On Wed, 2 Apr 1997, Andrew Stesin wrote:
> On Wed, 2 Apr 1997, Satoshi Asami wrote:
> 
> >  * 3. 2.2.1 has some problem with two PCI busses? (while both AICs are
> >  *    on the second bus??? or on EISA???) What I see at boot
> >  *    after the "Probing devices on the pci:0 bus" message:
> > 
> > It might be that it can't recognize the PCI-PCI bridge.  What do the
> > markings on the chip say?  I know FreeBSD can deal with DEC and IBM
> > chips.
> 
> 	Unfortunately (or vice versa? ;)  I have no access to the
> 	box' internals, I'm not authorized to open the case
> 	and look inside. But: the box is "genuine Intel",
> 	the model is Magellan W/15", base board (kinda of
> 	backplane) is XXpress 15" Rel 2, with 1 P166 CPU module.
> 
> 	I'll try to find what the bridge chip is.

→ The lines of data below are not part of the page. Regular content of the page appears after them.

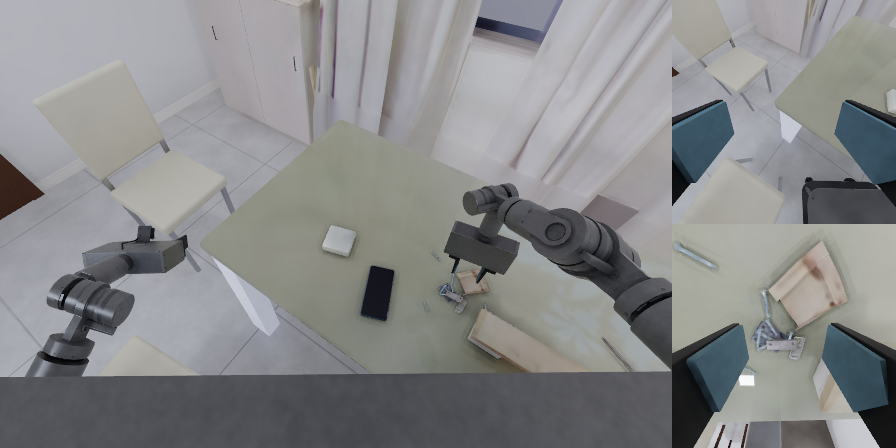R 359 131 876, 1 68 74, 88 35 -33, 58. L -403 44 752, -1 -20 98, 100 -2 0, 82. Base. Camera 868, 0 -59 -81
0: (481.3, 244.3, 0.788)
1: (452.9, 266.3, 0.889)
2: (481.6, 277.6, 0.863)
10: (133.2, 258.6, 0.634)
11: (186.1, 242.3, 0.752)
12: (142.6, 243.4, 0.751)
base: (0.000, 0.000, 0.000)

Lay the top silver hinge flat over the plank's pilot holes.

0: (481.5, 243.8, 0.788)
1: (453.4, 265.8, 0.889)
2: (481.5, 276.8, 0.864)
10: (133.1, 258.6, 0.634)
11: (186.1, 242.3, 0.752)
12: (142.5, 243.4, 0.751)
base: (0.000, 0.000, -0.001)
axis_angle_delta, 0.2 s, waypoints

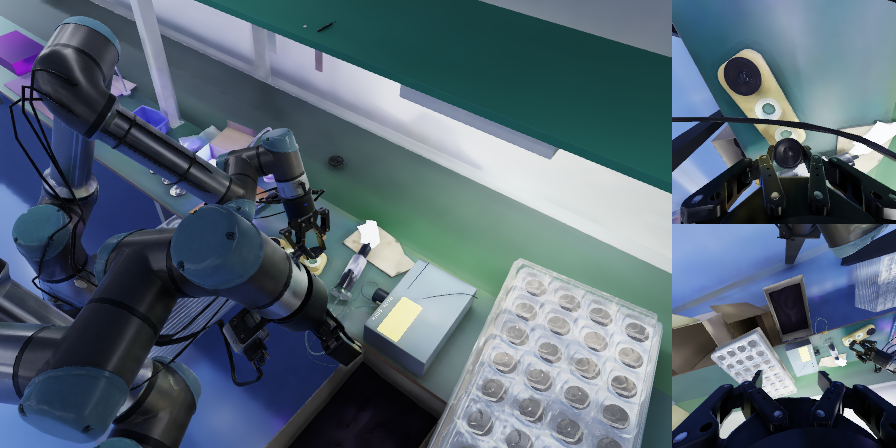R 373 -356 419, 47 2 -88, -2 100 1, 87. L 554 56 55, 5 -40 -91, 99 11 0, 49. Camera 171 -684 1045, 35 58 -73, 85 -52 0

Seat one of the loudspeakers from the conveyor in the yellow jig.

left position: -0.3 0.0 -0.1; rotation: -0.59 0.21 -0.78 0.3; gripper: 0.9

	Now I can tell you what are the major (just biggest ones :)
	chips on the backplane, all have "INTEL" on them:

1.	PCIset S82374SB	(I suspice that this chip is a clue..)
2.	PCIset S82375SB	(gets recognized as 82375EB? EISA works anyway)
3.	A|M|I 9637LZR		(chip is (c)1994 Intel, no idea what's it)
4.	XPC 637909-001		(no idea)
5.	XPD 637910-001	2 parts	(no idea)

... and Adaptec:

6.	AIC-7870	2 parts	(we all know them :)

> > Boot with "-v" and send the output to se@freebsd.org.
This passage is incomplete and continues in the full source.